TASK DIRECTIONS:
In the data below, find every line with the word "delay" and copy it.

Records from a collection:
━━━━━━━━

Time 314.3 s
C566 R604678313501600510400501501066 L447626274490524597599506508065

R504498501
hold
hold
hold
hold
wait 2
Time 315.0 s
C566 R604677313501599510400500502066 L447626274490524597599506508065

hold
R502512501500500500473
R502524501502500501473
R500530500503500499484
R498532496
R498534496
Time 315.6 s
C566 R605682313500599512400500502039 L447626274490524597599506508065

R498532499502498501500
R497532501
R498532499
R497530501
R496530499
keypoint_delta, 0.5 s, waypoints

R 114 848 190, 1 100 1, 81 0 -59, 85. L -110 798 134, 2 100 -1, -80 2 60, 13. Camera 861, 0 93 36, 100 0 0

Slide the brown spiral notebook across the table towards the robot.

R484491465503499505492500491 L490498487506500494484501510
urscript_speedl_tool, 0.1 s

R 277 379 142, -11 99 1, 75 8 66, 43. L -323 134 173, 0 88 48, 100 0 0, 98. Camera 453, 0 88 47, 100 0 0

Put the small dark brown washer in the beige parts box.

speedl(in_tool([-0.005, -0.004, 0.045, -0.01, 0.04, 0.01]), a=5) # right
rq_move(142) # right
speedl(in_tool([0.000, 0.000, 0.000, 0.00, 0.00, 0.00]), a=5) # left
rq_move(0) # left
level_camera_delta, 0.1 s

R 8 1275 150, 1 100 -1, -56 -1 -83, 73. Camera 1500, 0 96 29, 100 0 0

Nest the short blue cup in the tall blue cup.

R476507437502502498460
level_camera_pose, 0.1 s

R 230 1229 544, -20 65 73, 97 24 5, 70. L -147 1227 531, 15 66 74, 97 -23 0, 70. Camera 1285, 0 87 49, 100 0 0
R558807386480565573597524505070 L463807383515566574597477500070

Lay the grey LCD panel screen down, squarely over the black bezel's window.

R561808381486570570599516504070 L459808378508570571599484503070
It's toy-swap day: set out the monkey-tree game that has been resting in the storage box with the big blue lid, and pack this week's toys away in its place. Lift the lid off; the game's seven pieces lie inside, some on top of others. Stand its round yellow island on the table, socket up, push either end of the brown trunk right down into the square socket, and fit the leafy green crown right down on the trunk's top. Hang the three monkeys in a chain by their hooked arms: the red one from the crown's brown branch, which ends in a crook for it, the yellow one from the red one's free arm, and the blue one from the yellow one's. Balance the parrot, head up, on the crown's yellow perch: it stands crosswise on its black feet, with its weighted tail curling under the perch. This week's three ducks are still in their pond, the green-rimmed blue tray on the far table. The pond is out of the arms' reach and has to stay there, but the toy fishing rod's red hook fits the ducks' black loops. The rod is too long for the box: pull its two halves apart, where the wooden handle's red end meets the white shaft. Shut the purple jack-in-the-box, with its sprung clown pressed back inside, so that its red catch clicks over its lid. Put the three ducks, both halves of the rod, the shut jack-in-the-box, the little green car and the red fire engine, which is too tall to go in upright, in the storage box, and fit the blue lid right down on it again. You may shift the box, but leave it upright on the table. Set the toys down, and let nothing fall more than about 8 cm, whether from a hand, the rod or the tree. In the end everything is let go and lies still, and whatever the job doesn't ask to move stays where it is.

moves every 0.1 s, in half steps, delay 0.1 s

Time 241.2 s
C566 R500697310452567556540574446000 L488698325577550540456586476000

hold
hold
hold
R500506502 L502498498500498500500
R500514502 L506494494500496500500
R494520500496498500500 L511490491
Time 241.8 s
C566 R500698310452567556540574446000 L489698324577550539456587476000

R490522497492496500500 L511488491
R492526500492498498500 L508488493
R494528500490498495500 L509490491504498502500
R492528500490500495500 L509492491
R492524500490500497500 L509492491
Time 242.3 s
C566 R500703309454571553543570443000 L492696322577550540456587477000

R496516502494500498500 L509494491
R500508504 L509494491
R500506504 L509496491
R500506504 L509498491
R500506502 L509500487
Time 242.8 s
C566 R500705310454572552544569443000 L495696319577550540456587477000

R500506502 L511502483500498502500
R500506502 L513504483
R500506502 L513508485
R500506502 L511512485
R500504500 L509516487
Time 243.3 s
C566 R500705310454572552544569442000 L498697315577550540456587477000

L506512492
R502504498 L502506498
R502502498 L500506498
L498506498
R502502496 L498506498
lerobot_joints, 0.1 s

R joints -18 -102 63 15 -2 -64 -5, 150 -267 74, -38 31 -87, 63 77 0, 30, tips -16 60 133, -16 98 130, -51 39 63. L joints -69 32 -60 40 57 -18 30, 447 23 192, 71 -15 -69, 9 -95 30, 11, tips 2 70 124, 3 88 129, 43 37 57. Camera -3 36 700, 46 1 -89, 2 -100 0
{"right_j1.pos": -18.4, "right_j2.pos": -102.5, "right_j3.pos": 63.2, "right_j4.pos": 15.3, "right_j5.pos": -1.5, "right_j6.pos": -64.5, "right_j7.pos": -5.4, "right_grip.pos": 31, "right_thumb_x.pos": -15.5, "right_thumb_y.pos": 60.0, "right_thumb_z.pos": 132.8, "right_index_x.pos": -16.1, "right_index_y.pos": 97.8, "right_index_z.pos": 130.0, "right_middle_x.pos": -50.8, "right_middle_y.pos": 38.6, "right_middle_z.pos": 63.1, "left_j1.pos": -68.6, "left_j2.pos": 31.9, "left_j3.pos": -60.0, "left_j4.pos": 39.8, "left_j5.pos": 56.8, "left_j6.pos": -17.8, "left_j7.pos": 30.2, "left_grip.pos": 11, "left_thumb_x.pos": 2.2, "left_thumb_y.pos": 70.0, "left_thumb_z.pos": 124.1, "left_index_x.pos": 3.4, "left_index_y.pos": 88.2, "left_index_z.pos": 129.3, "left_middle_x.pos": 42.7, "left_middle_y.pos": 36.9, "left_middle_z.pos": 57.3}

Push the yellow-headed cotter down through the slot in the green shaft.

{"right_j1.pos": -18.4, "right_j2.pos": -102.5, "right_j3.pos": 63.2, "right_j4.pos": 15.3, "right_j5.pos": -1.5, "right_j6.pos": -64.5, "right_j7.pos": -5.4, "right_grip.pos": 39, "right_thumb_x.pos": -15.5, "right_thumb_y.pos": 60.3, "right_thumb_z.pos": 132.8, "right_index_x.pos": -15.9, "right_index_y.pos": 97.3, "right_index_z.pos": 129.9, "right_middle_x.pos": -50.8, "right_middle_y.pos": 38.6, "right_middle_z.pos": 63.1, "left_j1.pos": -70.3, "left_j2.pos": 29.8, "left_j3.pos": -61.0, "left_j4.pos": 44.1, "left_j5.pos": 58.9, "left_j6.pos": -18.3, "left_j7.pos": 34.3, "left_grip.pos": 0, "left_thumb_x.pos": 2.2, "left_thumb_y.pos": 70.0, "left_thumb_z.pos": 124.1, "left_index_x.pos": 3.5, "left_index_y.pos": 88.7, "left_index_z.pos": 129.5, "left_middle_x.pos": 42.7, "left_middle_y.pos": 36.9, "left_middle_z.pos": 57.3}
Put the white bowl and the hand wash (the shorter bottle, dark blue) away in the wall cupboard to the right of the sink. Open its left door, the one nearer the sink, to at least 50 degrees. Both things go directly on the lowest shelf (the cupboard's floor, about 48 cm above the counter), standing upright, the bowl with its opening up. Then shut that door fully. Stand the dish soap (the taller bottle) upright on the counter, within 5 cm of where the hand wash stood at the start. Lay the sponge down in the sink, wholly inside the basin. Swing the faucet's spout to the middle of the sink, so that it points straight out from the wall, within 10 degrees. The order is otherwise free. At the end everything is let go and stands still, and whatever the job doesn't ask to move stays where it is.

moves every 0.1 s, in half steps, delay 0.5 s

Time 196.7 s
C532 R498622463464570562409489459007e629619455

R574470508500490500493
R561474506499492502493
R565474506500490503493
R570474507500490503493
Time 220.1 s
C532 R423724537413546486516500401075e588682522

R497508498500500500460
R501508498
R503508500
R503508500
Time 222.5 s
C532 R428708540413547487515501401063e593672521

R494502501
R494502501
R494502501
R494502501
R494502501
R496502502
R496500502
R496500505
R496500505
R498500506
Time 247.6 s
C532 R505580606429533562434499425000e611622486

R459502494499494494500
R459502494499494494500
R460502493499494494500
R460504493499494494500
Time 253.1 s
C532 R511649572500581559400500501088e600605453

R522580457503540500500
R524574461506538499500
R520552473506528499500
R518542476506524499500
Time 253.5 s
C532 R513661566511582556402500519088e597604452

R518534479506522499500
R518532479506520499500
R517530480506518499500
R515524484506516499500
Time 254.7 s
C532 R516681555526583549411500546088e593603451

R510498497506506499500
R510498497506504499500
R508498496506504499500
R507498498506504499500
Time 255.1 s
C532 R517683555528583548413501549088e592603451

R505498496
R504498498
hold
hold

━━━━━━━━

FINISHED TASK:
moves every 0.1 s, in half steps, delay 0.1 s
moves every 0.1 s, in half steps, delay 0.5 s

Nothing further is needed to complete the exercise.